Posted on: Saturday, 12 November 2005, 06:00 CST

Excerpt from report by Josephine Ma in Beijing entitled: "Rogue vaccine blamed for Liaoning outbreak"; published by Hong Kong newspaper South China Morning Post website on 12 November

Drugs salesmen who smuggled out an unlicensed vaccine still being tested, and sold it on the market, have been blamed for the massive outbreak of bird flu in Liaoning Province.

The situation was compounded by local authorities who first diagnosed the outbreak in Heishan county - where bird flu has spread to at least 18 villages - as Newcastle disease, a highly contagious viral disease of birds, China Business News reported.

It was later confirmed as H5N1 in Harbin. The report said the vaccine still undergoing clinical tests was the culprit for the rapid spread of the disease in Liaoning, where more than 3 million birds have been culled.

Farmers in infected areas said they had already vaccinated their poultry against H5N1 but large numbers had still died. [passage omitted]

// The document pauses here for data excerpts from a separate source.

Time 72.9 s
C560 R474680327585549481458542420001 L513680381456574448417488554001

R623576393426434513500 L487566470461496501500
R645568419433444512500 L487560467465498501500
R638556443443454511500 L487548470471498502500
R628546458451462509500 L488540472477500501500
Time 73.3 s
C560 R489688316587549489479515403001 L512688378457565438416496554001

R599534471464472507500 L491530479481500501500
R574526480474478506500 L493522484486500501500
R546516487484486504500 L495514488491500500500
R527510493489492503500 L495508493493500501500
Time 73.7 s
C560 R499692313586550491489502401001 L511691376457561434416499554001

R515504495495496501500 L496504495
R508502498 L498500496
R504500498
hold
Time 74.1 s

The company issued a statement on Thursday saying its salesmen had smuggled the vaccine for sales in the market. After the outbreak the company's licence to produce veterinary medicine was suspended and the firm admitted some of the vaccine was sold to Heishan, although it said the amount remained small.

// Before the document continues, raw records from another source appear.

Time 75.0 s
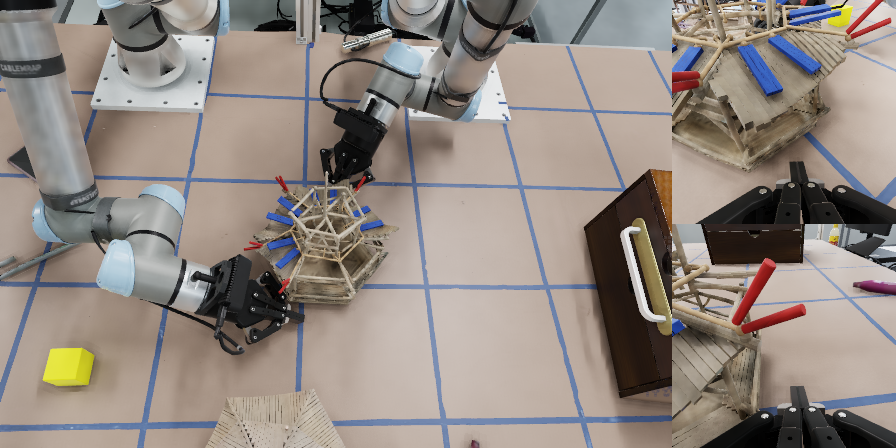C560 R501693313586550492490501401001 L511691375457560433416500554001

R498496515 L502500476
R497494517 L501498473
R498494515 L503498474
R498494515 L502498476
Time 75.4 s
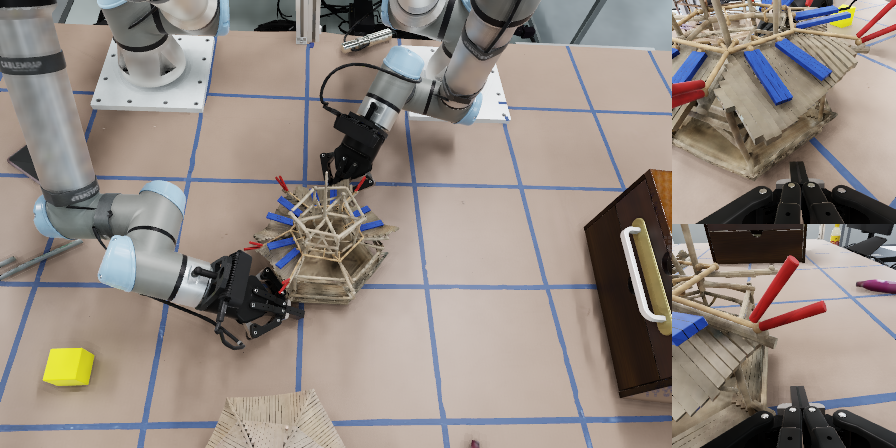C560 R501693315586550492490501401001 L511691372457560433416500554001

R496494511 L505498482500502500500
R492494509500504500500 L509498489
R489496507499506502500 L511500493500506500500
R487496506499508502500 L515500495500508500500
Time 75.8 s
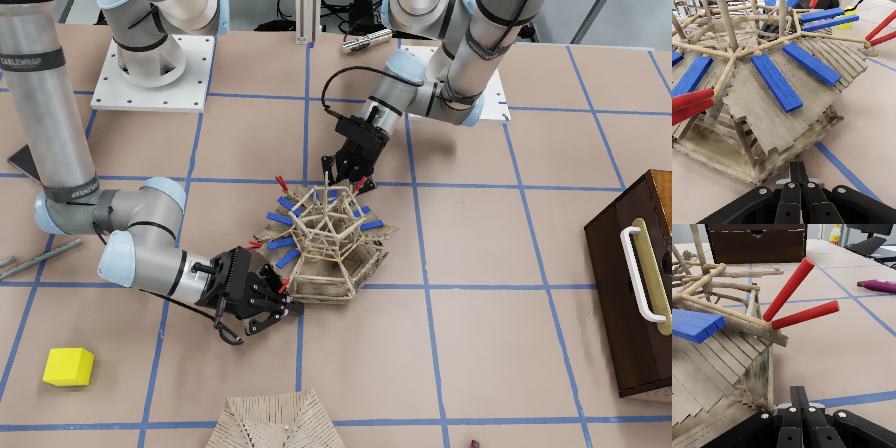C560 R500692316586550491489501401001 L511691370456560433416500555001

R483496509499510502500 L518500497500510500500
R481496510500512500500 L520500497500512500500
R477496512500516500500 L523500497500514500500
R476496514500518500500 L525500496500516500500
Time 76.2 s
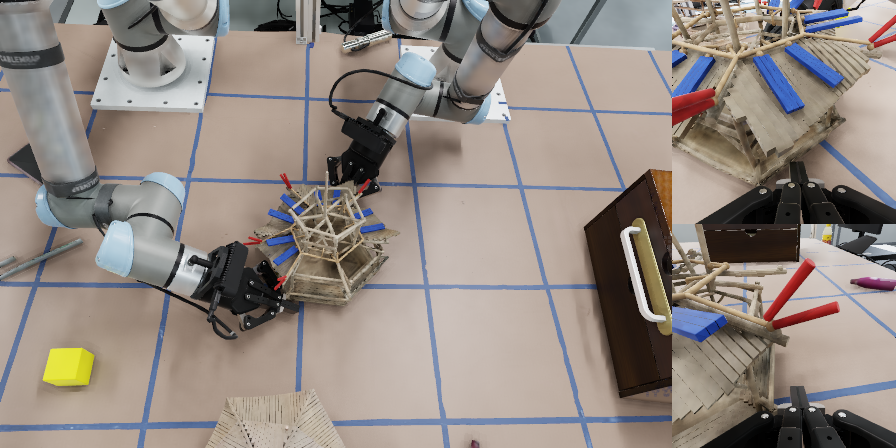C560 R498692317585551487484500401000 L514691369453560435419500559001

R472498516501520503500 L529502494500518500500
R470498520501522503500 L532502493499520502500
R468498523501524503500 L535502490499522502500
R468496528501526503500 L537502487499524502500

Separately, the semi-official China News Service, quoting the Ministry of Agriculture, reported that an Inner Mongolia drugs factory had produced vaccines for Newcastle disease, infectious bronchitis and the H9N2 and H5N28 strains of bird flu without a licence.

"The use of the vaccine by some chicken farmers in Heishan, where the outbreak had spread to at least 18 villages, has failed to immunise the poultry against the outbreak," the report said.

It was also sold to provinces including Henan and Gansu, the report said.

Meanwhile, Xiao Bingnan, director of the Hunan Veterinary Research Institute, said local authorities lacked the technology to conduct lab tests of H5N1 and it usually took 10 to 15 days to confirm the results after samples were sent to Harbin Veterinary Research Institute - the only mainland laboratory authorised to conduct tests.